The Other Park Slope
This article is from the archive of The New York Sun before the launch of its new website in 2022. The Sun has neither altered nor updated such articles but will seek to correct any errors, mis-categorizations or other problems introduced during transfer.
The northern part of Park Slope emerged in the late 19th century as an extremely affluent neighborhood. Its wealth of beautiful architecture comes as no surprise.
To the south, Park Slope was a working-class neighborhood, at first mainly Irish but later also Italian and Jewish, home to longshoremen and factory workers.
This area of Park Slope lacks the architectural cohesiveness of the more affluent parts of the neighborhood, but it definitely rewards a careful look, and yields many sweet surprises.
A good place to begin is the motley block of 9th Street between Fourth and Fifth avenues. The 9th Street station of the BMT Fourth Avenue line opened underground in 1915. In 1933 the elevated station on Fourth Avenue at 9th Street opened as part of the IND’s Crosstown Line. The Art Deco station is handsome, and is listed on the National Register of Historic Places, but is desperately ill-maintained, and given the transit authority’s budgetary woes, the station will get even worse before it gets better.
The big Gothic Revival church, St. Thomas Aquinas, on the northeast corner of 9th Street and Fourth Avenue, was designed by William Schickel, a prolific architect of Catholic churches. It was built in 1885-86, at a time when the church served an Irish working-class congregation.
About mid-block on the north side stands one of Park Slope’s most unexpected houses. Built in 1856-57, the Italianate/French Second Empire freestanding villa is the exact contemporary of Edwin Litchfield’s on Prospect Park West at 5th Street. In the mid-19th century, before most of the streets around here were cut through, a mansion district took shape in the countryside near the intersection of the two main roads, Fourth Avenue and 9th Street. Its only remnant is 271 9th St.
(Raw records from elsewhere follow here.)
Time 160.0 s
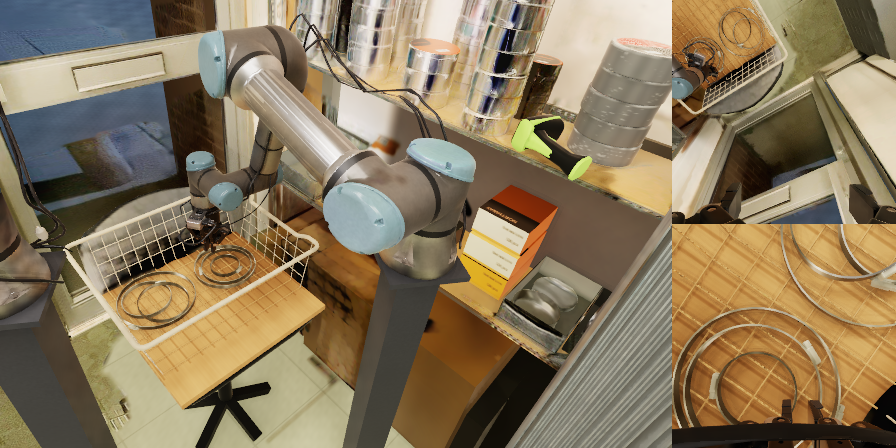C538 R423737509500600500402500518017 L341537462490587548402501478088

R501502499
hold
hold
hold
This house became, in the 1890s, offices of Charles Higgins’s famous India ink company, whose former factory stands on 8th Street directly behind the house. Built in 1899, the factory has been converted into apartments. The house is once again a private residence.
The white terra-cotta-clad C-Town supermarket on the north side of 9th Street between Fifth and Sixth avenues was, from 1914 to 1967, the RKO Prospect Theatre, which at first presented both vaudeville and films, then later only films. In 1922 comedian Ted Healy invited two fledgling Brooklyn-born performers, Moe and Shemp Howard, to join him onstage for some ad-libbed humor. The act continued at the Prospect under the name Ted Healy and His Stooges. Later, Park Slope-born writer Pete Hamill’s mother worked at the Prospect as a ticket taker.
At the northeast corner of Sixth Avenue and 9th Street stands the very handsome Prospect branch of the Brooklyn Public Library, designed by the extremely talented Brooklyn-born architect Raymond Almirall and built in 1906. This library, one of the countless American libraries built through the Andrew Carnegie bequest, bears Viennese Secessionist flourishes.
A block north, at 8th Street, don’t miss the wonderfully Victorian Public School 39, designed by Samuel Leonard and built in 1876-77 when many of the students would have been the children of Irish immigrants who worked on the Gowanus Canal.
At the northwest corner of Seventh Avenue and 9th Street is the former Acme Hall, a large Romanesque Revival structure built in 1890 to house meeting spaces for fraternal organizations. The building, now offices, also had a bowling alley, a pool hall, and a two-story ballroom. (Thanks to Ruth Edebohls of the Center for the Urban Environment for filling me in on Acme Hall.)
Turn right on Seventh Avenue and walk to 12th Street. The Ansonia Court apartments were carved out of what was once one of the largest clock factories in the world. The Ansonia Clock Company opened on this site in 1879. The present structure dates from 1881. The company grew rapidly, especially as a result of its international business during the great phase of globalization immediately prior to World War I. (Even at our present level of free trade and free movement of people across borders, we’ve still not caught up to where we were then.) The war proved devastating to Ansonia, which went out of business in 1929. (Ansonia sold its clock-making machinery to the Soviet Union, and some Ansonia employees went to the Soviet Union for up to 18 months to train workers there on the use of the machinery.) In 1981 the handsomely utilitarian building was made into luxury cooperative apartments.
At 14th Street take a left. At Eighth Avenue stands the massive structure of the 14th Regiment Armory, designed by William A. Mundell and built in 1895. Like many New York armories, it looks like a medieval fortress with towers and turrets and Romanesque corbeling.
The building, with an impressive 70,000-square-foot drill hall, has in part been renovated by the city into a $16 million community athletic facility scheduled to open in early 2009 and to be operated by the nearby Prospect Park YMCA.
Note the doughboy statue in front of the main entrance on Eighth Avenue. The sculptor Anton Scaaf created this bronze soldier in 1923. World War I is commemorated throughout the working-class neighborhoods of New York — Red Hook, the West Village (yes, it once was working-class), Hell’s Kitchen, etc. — not by likenesses of specific heroes, or by allegories, but by the anonymous foot soldier meant to stand for all the immigrants’ sons who died for their new country.